The field of Madison School Board candidates narrowed in Tuesday's primary, with David Blaska and Ali Muldrow vying for an open seat and challenger Ananda Mirilli facing off against incumbent TJ Mertz in the April election.

Muldrow, the co-executive director of GSAFE, held a commanding lead in a four-way primary for Seat 4 at nearly 56 percent of the vote with all precincts reporting, more than twice the number of votes for second-place finisher Blaska, a former Dane County Board member and conservative blogger. 

"Nobody runs for school board because they want to win an election," the 31-year-old Muldrow said. "People run for school board because they want a shot at re-imagining education. Right now we got that shot, and we're not going to waste it."

She said she doesn't take her large primary victory for granted and plans to keep reaching out to voters before the April 2 general election.

"We thought we could survive simply because no one else is saying what I'm saying," Blaska, 69, said of the primary results.

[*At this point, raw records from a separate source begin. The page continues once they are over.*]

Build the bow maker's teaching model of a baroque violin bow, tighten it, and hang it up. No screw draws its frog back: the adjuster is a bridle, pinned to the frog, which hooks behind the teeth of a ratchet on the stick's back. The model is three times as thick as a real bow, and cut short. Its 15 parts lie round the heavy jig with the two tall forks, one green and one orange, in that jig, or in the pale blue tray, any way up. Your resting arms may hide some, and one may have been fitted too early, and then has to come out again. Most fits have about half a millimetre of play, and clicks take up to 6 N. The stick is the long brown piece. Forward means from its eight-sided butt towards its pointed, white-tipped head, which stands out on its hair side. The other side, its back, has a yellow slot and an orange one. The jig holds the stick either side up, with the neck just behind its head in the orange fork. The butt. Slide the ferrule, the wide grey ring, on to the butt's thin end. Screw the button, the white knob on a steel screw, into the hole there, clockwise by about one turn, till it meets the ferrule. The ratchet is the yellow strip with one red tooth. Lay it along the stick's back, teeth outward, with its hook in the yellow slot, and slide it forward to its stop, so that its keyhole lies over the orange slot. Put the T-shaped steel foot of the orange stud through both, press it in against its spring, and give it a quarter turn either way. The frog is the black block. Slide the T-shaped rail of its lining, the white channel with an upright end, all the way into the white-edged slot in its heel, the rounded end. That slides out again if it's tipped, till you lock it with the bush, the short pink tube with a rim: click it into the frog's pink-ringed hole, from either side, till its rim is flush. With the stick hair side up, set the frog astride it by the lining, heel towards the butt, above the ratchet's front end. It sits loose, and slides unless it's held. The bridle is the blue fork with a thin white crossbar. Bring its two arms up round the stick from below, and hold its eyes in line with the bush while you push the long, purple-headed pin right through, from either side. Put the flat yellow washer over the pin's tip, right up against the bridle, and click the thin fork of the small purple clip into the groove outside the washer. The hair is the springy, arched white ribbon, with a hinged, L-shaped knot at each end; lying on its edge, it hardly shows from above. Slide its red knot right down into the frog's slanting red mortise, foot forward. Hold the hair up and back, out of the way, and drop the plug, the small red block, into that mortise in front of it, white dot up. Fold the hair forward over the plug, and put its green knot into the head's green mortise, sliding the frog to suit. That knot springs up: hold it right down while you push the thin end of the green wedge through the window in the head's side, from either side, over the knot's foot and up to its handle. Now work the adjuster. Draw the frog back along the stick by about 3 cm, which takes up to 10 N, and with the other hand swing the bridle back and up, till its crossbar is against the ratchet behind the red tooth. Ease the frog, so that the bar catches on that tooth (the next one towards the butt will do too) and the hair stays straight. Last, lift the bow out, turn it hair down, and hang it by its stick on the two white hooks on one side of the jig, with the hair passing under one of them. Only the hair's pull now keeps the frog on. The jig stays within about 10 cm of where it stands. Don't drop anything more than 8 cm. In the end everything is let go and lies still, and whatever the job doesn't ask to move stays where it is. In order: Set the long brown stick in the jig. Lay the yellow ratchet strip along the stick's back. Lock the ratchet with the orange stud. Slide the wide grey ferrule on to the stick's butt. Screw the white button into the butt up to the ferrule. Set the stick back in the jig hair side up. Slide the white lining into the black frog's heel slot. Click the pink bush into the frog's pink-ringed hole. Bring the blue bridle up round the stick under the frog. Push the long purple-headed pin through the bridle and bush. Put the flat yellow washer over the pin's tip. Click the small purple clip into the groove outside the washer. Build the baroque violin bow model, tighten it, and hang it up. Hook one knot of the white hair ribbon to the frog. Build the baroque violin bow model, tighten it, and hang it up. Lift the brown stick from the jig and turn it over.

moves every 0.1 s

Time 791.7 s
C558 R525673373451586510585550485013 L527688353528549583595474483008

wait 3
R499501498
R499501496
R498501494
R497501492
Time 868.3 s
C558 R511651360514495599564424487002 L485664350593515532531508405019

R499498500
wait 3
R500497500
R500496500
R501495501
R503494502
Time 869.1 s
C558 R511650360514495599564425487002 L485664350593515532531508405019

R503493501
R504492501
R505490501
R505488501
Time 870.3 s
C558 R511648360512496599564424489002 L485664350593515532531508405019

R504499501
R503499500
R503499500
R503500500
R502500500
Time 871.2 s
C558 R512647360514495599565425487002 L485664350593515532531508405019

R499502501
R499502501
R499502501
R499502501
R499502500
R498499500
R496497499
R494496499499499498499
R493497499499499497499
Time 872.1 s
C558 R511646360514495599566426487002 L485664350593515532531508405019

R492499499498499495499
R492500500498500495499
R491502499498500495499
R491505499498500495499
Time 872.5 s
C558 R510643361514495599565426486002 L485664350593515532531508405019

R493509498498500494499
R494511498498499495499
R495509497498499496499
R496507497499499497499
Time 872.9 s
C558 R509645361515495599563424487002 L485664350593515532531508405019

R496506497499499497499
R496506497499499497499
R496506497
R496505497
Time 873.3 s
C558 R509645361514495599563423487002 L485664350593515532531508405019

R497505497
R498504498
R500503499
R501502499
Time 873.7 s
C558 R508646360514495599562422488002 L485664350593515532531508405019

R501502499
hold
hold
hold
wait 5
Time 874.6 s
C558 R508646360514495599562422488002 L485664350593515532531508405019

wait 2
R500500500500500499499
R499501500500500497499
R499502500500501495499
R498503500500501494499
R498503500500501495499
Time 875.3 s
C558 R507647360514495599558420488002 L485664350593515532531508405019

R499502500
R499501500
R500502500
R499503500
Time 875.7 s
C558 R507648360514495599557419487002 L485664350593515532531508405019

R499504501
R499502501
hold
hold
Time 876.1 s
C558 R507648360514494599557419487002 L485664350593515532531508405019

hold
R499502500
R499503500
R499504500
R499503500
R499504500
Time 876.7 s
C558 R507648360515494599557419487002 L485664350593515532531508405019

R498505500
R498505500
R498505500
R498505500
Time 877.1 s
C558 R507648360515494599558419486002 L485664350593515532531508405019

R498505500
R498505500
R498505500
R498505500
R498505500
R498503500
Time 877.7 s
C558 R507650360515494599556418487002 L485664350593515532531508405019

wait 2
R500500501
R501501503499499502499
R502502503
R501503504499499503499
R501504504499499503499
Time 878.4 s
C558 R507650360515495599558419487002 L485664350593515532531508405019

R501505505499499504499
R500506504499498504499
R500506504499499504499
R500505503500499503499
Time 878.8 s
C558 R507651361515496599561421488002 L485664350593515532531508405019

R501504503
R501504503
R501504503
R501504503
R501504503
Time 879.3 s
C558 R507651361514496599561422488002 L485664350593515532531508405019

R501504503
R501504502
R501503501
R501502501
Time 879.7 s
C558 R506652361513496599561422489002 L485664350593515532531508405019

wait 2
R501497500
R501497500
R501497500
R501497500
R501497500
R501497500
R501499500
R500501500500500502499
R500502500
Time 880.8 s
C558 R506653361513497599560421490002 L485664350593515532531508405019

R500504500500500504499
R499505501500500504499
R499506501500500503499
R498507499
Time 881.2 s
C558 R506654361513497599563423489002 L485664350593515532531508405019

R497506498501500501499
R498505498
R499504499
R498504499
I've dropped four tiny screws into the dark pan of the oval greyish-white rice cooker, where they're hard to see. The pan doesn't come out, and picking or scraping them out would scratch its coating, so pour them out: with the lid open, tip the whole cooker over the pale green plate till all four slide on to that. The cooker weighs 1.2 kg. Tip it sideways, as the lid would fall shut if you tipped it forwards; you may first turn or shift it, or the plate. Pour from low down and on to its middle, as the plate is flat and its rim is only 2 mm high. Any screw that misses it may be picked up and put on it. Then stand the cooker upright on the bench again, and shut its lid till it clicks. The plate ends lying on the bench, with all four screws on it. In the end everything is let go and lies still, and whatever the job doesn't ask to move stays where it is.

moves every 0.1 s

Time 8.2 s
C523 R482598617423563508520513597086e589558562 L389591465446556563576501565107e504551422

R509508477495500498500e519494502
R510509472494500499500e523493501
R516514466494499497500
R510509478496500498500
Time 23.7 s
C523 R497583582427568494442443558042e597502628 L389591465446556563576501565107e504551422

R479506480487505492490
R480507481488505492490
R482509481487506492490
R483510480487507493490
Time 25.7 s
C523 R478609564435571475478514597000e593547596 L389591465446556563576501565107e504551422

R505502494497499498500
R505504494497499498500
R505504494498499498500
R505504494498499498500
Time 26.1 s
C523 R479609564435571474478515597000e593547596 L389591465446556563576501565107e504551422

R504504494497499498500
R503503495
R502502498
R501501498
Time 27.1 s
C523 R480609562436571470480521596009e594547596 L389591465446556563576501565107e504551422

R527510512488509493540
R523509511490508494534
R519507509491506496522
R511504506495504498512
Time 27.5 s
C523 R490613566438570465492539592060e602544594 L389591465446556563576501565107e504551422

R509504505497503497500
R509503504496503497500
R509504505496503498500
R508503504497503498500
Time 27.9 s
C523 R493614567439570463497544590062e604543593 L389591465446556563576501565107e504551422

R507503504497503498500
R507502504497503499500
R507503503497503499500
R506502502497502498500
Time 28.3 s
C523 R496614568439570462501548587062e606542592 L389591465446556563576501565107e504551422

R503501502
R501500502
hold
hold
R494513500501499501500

Blaska, who has been sharply critical of the policies and practices of the liberal-leaning board, said he's optimistic his messaging can lead to a general election victory.

Out of the Seat 4 race is restaurant owner Laila Borokhim and semi-retired physician Albert Bryan, who placed third and fourth respectively. Incumbent Dean Loumos decided not to seek re-election this year due to health reasons.

With 52 percent of the vote, Mirilli, a consultant for the state Department of Public Instruction, took first place in the three-way primary for Seat 5. Mertz, who is seeking a third term on the board, came in second at 37 percent. Piano teacher and performer Amos Roe trailed with 11 percent.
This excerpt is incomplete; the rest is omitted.